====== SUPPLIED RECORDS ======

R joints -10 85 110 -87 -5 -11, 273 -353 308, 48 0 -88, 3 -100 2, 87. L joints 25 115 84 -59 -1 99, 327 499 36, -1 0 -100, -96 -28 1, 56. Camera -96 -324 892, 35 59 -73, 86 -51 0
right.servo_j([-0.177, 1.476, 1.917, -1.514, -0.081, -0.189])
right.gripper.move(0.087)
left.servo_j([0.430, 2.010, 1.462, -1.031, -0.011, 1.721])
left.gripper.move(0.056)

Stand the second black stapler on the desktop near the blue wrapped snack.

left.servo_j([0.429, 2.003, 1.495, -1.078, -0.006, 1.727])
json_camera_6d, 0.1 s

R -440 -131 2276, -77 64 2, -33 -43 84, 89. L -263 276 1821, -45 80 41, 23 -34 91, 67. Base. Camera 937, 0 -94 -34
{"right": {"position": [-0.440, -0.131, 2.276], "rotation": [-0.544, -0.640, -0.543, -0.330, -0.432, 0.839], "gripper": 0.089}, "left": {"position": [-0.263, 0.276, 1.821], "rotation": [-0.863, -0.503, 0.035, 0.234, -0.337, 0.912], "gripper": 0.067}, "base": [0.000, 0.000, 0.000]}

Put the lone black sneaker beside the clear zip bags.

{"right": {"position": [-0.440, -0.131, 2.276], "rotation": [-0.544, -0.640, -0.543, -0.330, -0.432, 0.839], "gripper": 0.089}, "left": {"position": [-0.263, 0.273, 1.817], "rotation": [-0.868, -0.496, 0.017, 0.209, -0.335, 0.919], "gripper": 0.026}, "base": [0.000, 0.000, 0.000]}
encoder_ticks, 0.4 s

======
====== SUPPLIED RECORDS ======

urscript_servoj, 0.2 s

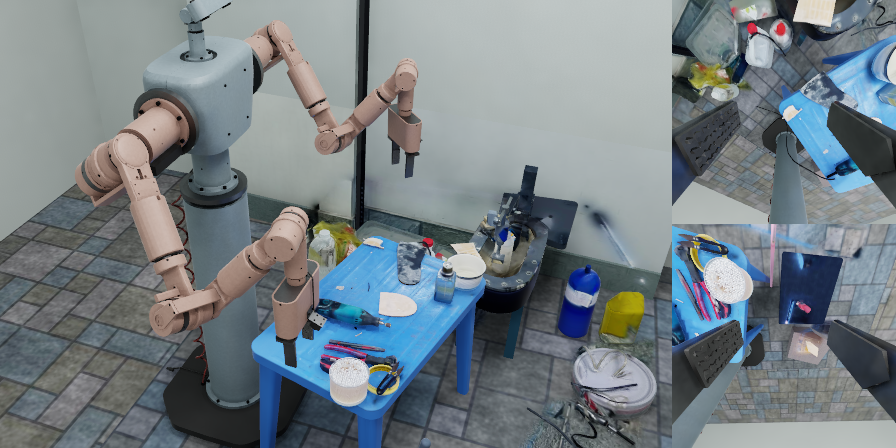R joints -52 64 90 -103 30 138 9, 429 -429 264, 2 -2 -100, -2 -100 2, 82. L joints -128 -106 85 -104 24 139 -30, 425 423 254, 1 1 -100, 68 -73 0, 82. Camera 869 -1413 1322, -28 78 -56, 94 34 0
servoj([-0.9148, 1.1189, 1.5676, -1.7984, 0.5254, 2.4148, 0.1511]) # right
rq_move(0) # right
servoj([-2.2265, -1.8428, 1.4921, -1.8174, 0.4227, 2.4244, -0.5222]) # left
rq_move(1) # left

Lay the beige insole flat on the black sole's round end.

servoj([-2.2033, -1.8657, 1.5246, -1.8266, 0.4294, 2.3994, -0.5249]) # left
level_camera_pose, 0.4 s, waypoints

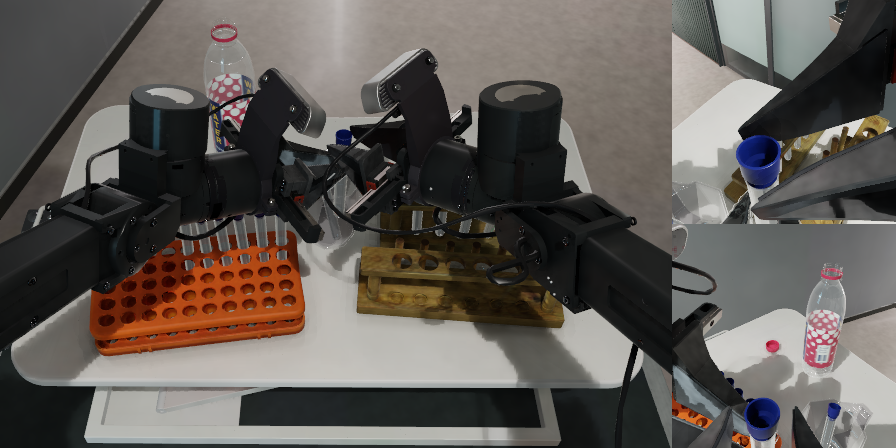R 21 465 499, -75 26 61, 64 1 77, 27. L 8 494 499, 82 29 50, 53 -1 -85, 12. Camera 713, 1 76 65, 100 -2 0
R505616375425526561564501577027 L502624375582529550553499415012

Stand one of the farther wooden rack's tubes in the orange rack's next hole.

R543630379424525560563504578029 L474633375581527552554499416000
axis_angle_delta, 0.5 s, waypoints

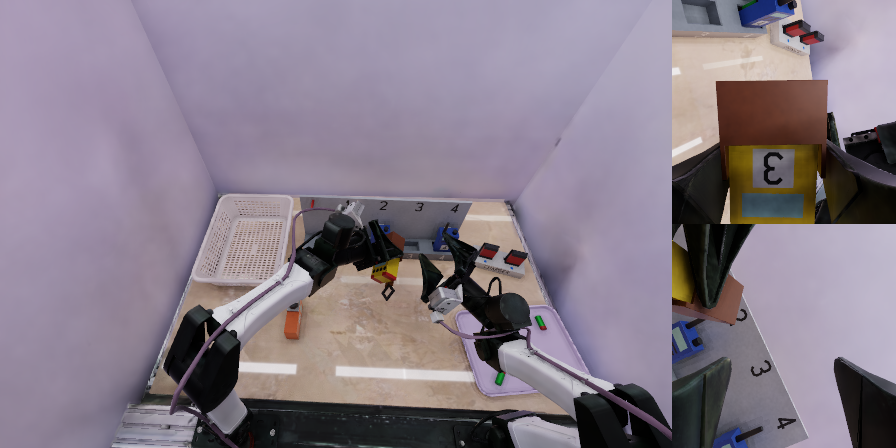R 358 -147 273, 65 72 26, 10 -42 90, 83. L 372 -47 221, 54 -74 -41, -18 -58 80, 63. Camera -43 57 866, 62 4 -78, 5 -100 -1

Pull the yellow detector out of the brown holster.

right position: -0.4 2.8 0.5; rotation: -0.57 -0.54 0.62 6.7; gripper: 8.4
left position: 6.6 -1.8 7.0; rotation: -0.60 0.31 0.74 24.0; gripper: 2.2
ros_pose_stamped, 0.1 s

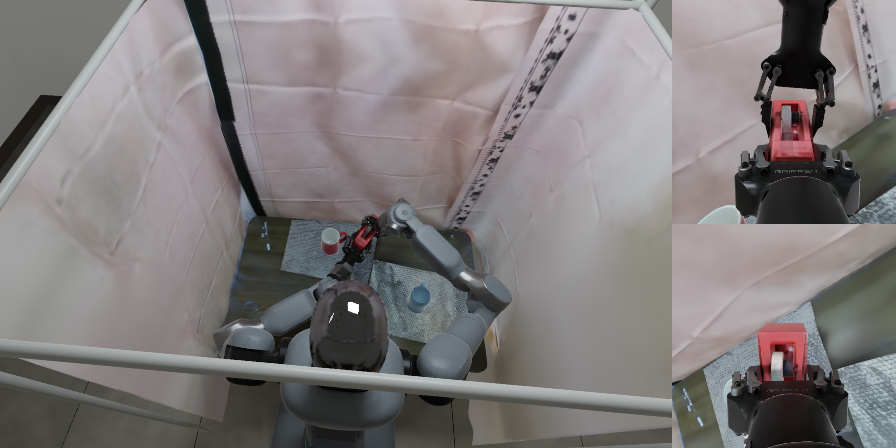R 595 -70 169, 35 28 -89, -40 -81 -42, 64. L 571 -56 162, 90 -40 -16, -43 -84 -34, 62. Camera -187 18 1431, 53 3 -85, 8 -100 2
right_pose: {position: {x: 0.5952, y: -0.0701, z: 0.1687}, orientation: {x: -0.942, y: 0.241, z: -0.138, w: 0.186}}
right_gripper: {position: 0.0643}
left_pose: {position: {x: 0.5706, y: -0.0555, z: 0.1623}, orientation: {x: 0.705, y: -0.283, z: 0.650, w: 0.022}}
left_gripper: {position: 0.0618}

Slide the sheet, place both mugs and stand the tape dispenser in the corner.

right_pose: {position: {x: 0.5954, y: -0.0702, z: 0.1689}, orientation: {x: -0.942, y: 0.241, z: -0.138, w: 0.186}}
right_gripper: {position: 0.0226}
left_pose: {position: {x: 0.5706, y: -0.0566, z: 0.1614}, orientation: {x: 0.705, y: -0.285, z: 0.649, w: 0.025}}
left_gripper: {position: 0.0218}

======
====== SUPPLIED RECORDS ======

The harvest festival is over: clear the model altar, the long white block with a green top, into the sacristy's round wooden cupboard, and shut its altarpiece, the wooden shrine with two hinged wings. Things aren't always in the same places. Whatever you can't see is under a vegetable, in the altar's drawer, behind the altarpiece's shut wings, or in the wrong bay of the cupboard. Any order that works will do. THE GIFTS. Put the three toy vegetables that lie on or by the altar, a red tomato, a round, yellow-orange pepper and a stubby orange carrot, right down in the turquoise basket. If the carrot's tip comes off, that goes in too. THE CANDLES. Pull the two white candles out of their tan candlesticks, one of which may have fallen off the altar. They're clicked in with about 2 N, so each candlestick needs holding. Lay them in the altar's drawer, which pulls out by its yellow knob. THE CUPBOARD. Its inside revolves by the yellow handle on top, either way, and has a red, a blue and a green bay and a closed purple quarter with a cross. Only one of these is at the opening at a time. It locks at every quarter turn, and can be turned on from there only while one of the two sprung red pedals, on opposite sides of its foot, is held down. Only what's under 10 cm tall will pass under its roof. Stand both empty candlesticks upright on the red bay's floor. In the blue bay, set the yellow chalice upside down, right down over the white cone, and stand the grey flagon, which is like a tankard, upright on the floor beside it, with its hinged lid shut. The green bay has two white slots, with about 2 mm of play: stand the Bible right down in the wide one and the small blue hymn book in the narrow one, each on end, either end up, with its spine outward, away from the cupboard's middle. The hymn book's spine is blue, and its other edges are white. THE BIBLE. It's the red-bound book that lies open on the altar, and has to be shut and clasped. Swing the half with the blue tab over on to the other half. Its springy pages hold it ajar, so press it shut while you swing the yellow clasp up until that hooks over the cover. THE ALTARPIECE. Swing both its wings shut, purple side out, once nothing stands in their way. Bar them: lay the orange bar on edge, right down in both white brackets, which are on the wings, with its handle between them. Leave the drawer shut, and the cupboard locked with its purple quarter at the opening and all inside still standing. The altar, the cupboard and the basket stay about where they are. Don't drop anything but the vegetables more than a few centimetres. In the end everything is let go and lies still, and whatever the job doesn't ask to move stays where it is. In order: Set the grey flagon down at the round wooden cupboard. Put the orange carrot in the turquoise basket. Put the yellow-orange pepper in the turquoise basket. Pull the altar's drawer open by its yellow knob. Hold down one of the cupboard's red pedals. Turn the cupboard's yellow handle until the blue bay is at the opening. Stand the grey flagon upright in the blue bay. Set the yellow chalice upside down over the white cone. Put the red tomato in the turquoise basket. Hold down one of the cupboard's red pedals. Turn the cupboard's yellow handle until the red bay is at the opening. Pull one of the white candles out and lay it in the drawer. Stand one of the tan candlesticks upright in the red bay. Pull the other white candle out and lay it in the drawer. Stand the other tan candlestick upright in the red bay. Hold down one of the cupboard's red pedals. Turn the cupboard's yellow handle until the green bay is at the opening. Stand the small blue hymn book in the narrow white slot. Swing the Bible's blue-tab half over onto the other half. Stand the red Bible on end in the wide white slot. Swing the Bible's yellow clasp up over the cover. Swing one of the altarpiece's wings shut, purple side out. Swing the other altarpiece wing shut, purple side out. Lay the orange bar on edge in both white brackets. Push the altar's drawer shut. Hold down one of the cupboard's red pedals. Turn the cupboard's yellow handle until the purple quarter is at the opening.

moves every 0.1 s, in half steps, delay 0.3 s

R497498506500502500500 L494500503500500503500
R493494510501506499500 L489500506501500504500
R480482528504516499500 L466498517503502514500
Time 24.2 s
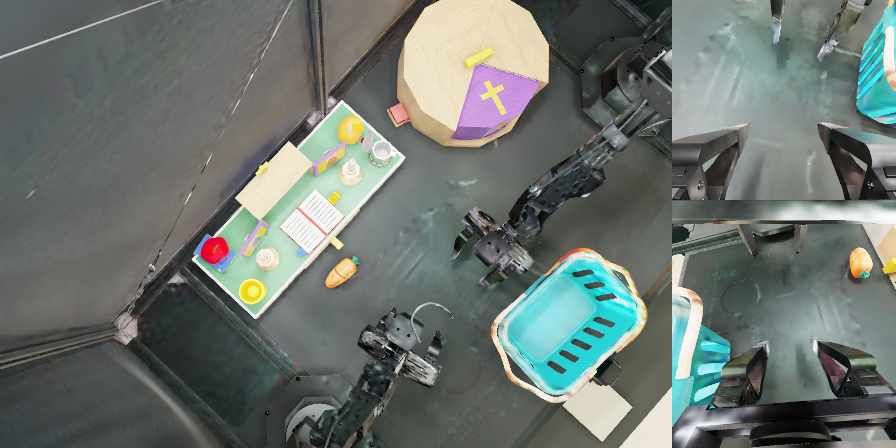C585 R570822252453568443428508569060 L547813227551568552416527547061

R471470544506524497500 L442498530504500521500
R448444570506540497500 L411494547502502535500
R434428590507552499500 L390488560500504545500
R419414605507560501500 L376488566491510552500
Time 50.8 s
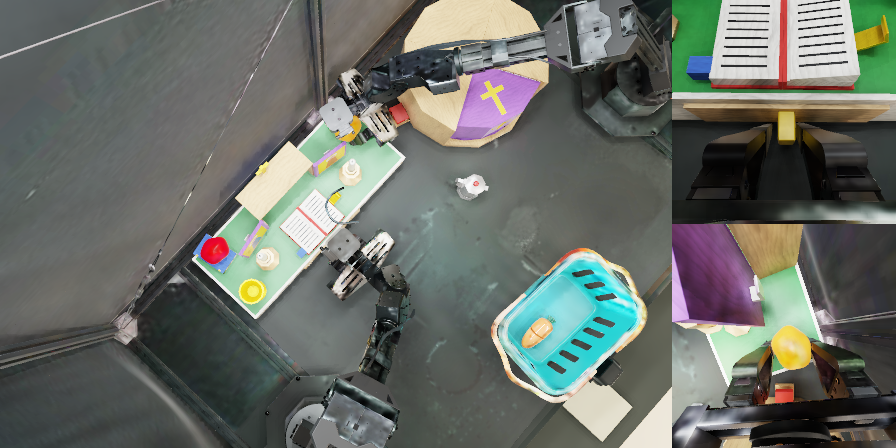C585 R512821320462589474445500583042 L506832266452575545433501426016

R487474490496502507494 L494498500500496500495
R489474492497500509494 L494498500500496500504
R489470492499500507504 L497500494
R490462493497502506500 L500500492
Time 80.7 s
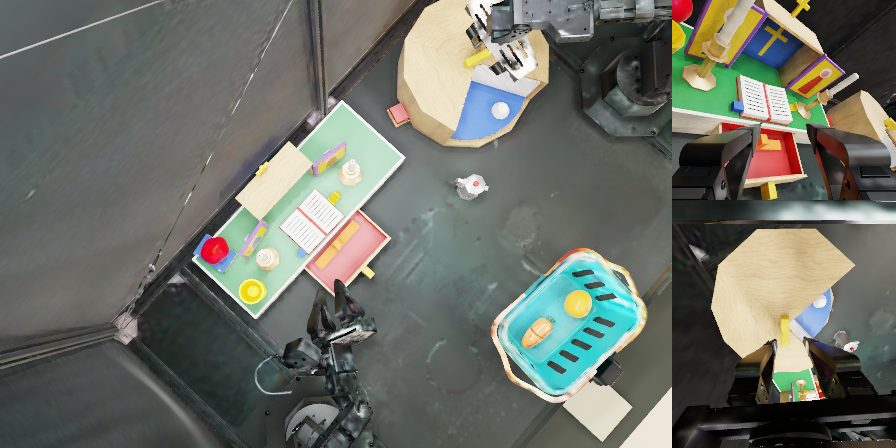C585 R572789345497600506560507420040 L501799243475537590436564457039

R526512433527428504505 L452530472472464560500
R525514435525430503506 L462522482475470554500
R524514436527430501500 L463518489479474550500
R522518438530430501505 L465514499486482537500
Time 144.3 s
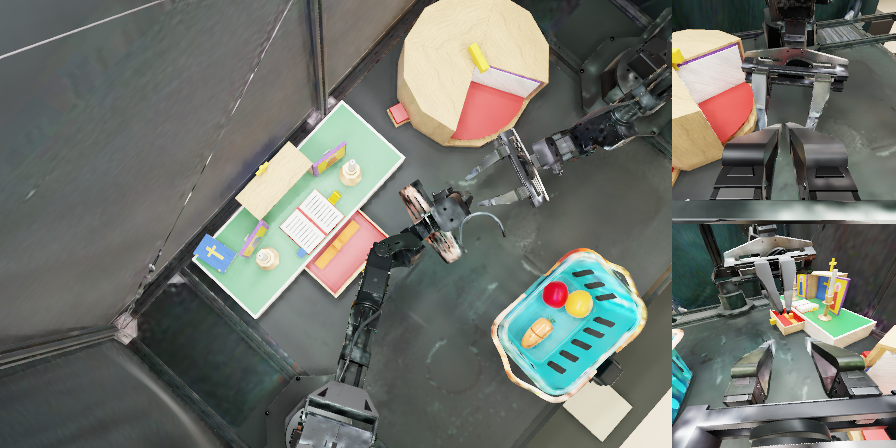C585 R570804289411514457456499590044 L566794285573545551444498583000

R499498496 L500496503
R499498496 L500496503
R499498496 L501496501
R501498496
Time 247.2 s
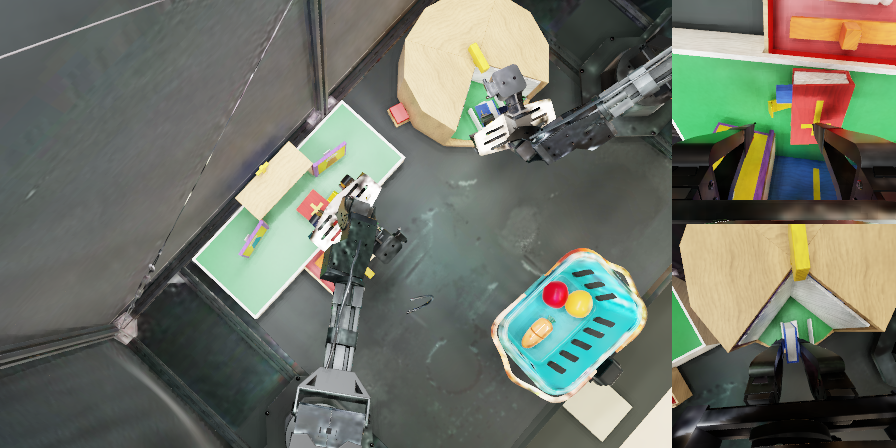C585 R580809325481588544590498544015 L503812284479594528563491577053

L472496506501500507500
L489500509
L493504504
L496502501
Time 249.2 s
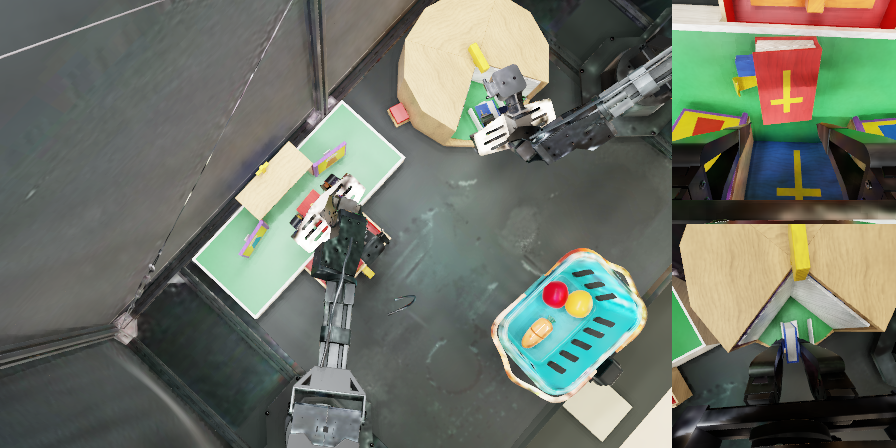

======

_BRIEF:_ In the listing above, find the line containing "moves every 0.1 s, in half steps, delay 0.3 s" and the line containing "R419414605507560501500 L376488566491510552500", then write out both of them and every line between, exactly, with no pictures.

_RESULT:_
moves every 0.1 s, in half steps, delay 0.3 s

R497498506500502500500 L494500503500500503500
R493494510501506499500 L489500506501500504500
R480482528504516499500 L466498517503502514500
Time 24.2 s
C585 R570822252453568443428508569060 L547813227551568552416527547061

R471470544506524497500 L442498530504500521500
R448444570506540497500 L411494547502502535500
R434428590507552499500 L390488560500504545500
R419414605507560501500 L376488566491510552500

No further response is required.